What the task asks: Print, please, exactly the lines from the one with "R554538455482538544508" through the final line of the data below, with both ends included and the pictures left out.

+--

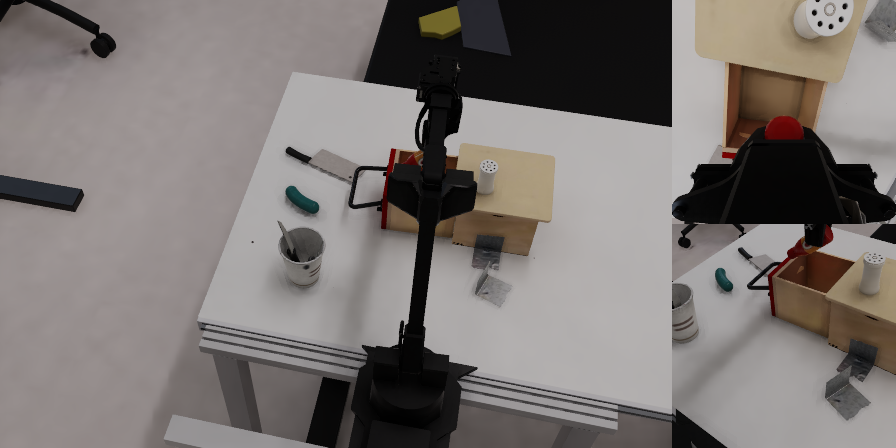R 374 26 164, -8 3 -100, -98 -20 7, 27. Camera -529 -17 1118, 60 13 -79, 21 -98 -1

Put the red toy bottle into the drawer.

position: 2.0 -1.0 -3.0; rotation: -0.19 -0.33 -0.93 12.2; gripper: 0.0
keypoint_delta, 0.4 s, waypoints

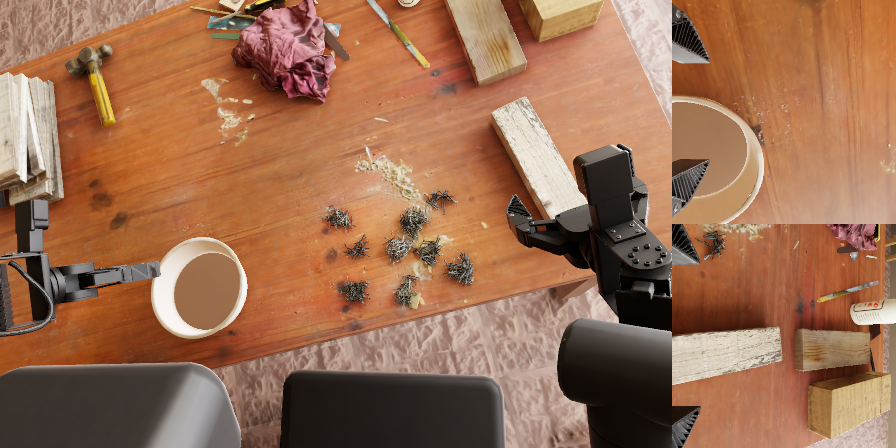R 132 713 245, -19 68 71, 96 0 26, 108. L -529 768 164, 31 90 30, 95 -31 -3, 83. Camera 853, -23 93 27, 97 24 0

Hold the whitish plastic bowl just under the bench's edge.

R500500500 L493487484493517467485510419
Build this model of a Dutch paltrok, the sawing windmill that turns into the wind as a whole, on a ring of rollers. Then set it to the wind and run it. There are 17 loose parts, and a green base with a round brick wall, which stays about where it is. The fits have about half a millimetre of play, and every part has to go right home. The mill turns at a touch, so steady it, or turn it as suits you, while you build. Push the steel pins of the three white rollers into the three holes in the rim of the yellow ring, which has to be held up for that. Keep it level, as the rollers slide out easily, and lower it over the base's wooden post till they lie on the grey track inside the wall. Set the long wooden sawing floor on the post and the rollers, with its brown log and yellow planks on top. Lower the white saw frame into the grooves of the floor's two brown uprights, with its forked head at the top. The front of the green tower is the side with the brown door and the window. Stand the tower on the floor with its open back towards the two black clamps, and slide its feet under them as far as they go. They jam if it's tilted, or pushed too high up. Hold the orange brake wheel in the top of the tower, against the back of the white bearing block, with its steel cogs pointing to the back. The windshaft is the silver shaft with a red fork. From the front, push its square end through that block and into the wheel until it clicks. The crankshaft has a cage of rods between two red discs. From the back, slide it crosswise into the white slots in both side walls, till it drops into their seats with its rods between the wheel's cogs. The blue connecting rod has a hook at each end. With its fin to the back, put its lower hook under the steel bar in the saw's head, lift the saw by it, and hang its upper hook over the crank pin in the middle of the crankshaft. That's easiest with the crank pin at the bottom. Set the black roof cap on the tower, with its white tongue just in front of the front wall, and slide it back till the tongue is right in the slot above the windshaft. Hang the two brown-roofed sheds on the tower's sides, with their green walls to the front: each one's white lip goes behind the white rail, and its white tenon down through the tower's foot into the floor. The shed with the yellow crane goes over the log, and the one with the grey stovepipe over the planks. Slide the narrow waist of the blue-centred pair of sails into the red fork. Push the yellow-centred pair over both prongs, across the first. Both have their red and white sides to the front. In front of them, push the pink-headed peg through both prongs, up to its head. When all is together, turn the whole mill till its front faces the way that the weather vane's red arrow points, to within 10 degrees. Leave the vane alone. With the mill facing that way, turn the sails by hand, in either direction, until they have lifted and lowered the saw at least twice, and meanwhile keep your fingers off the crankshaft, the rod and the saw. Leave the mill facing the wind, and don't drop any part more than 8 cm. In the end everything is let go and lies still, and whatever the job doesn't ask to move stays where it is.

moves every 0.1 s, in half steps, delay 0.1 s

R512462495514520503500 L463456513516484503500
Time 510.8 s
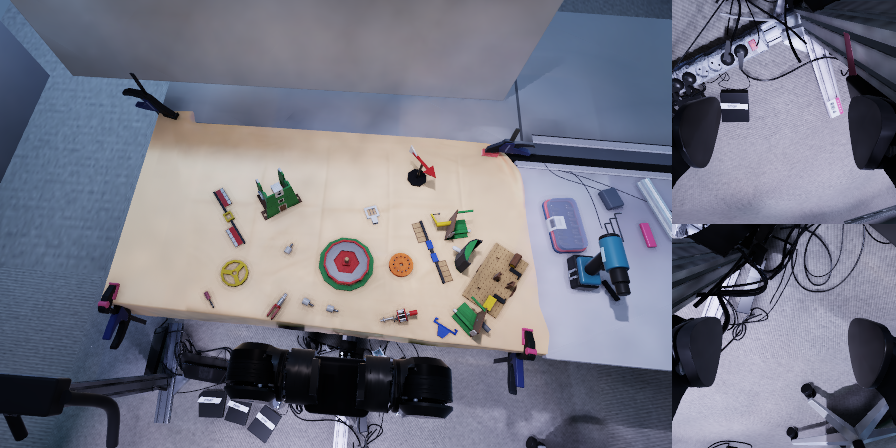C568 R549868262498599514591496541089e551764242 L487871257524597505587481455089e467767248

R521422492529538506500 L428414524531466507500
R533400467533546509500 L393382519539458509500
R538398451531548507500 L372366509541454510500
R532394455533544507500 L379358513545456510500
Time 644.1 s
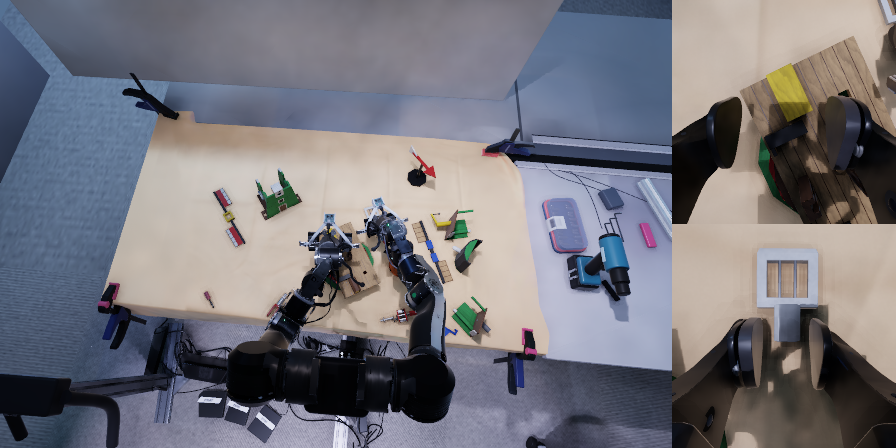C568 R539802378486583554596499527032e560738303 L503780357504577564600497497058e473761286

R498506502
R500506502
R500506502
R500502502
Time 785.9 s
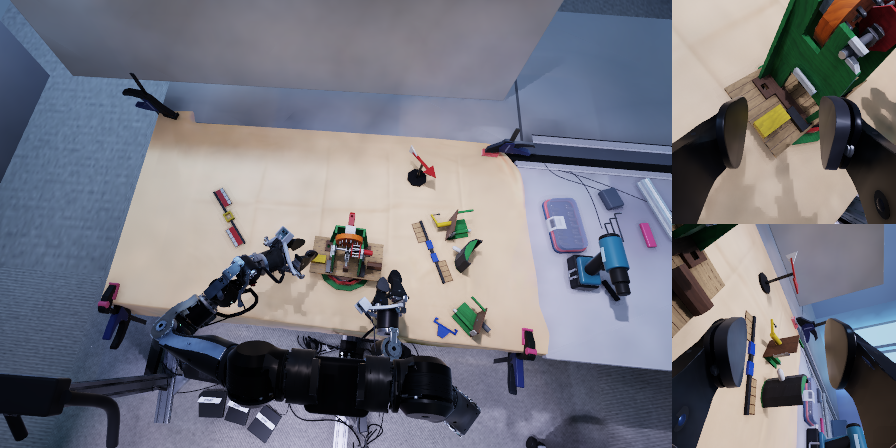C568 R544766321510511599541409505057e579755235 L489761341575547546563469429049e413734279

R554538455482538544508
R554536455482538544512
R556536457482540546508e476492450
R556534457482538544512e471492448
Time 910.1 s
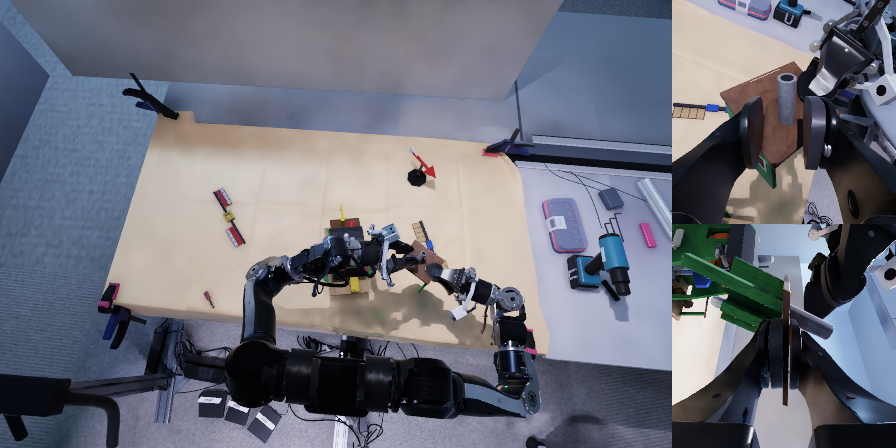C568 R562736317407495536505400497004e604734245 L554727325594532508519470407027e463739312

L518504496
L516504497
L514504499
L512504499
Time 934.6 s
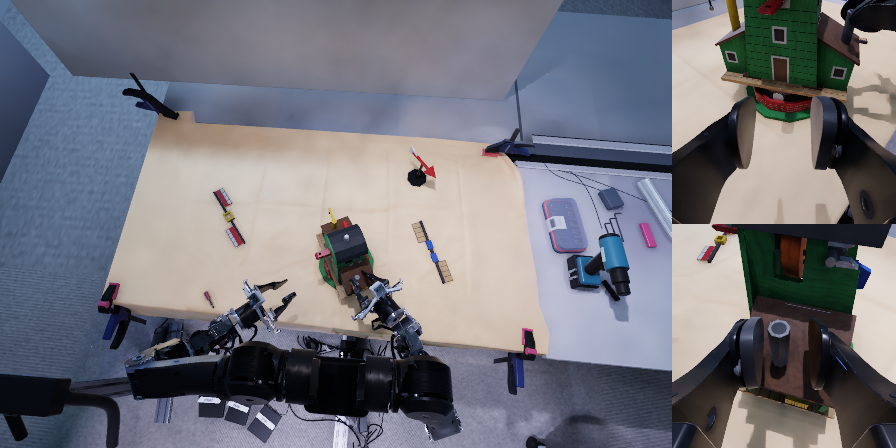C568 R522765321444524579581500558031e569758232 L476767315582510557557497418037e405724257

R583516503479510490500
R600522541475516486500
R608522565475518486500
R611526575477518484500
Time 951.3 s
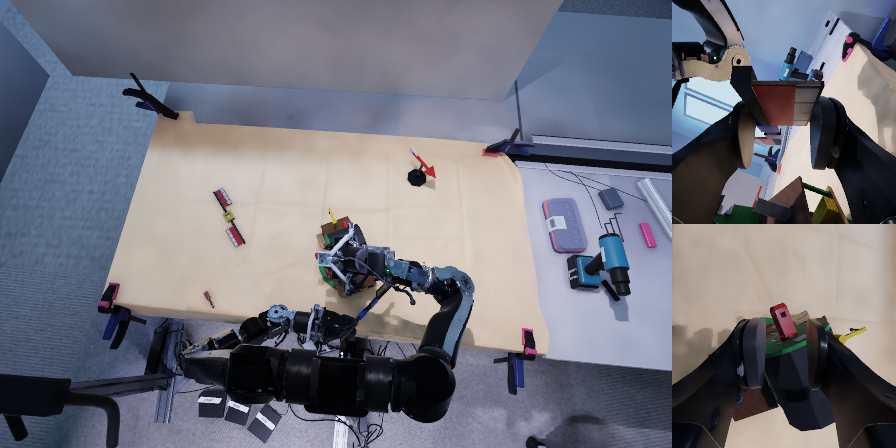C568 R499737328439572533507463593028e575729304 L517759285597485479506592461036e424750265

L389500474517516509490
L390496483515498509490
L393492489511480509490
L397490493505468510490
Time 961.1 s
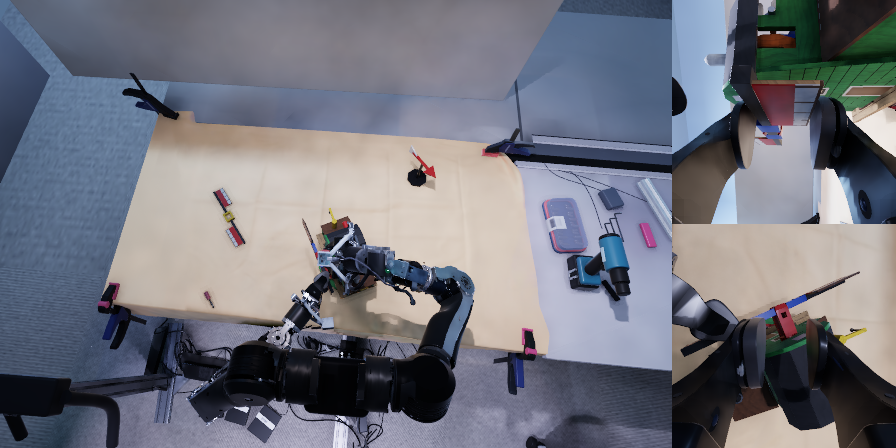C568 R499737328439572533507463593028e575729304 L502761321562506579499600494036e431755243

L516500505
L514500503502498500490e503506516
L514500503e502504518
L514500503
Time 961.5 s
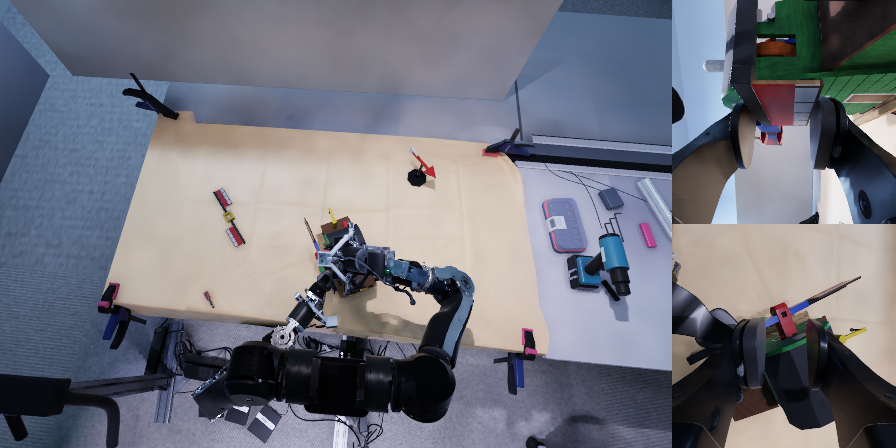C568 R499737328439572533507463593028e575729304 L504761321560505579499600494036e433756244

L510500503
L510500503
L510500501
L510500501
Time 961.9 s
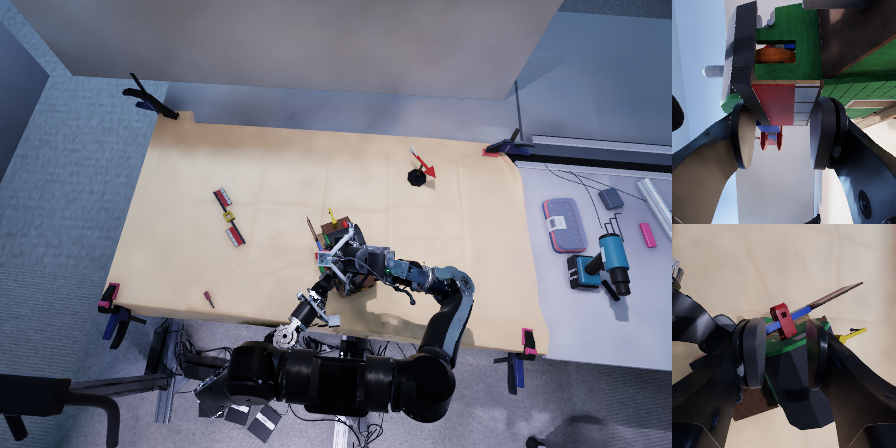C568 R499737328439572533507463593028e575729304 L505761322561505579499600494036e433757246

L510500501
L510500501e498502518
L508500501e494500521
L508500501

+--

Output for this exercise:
R554538455482538544508
R554536455482538544512
R556536457482540546508e476492450
R556534457482538544512e471492448
Time 910.1 s
C568 R562736317407495536505400497004e604734245 L554727325594532508519470407027e463739312

L518504496
L516504497
L514504499
L512504499
Time 934.6 s
C568 R522765321444524579581500558031e569758232 L476767315582510557557497418037e405724257

R583516503479510490500
R600522541475516486500
R608522565475518486500
R611526575477518484500
Time 951.3 s
C568 R499737328439572533507463593028e575729304 L517759285597485479506592461036e424750265

L389500474517516509490
L390496483515498509490
L393492489511480509490
L397490493505468510490
Time 961.1 s
C568 R499737328439572533507463593028e575729304 L502761321562506579499600494036e431755243

L516500505
L514500503502498500490e503506516
L514500503e502504518
L514500503
Time 961.5 s
C568 R499737328439572533507463593028e575729304 L504761321560505579499600494036e433756244

L510500503
L510500503
L510500501
L510500501
Time 961.9 s
C568 R499737328439572533507463593028e575729304 L505761322561505579499600494036e433757246

L510500501
L510500501e498502518
L508500501e494500521
L508500501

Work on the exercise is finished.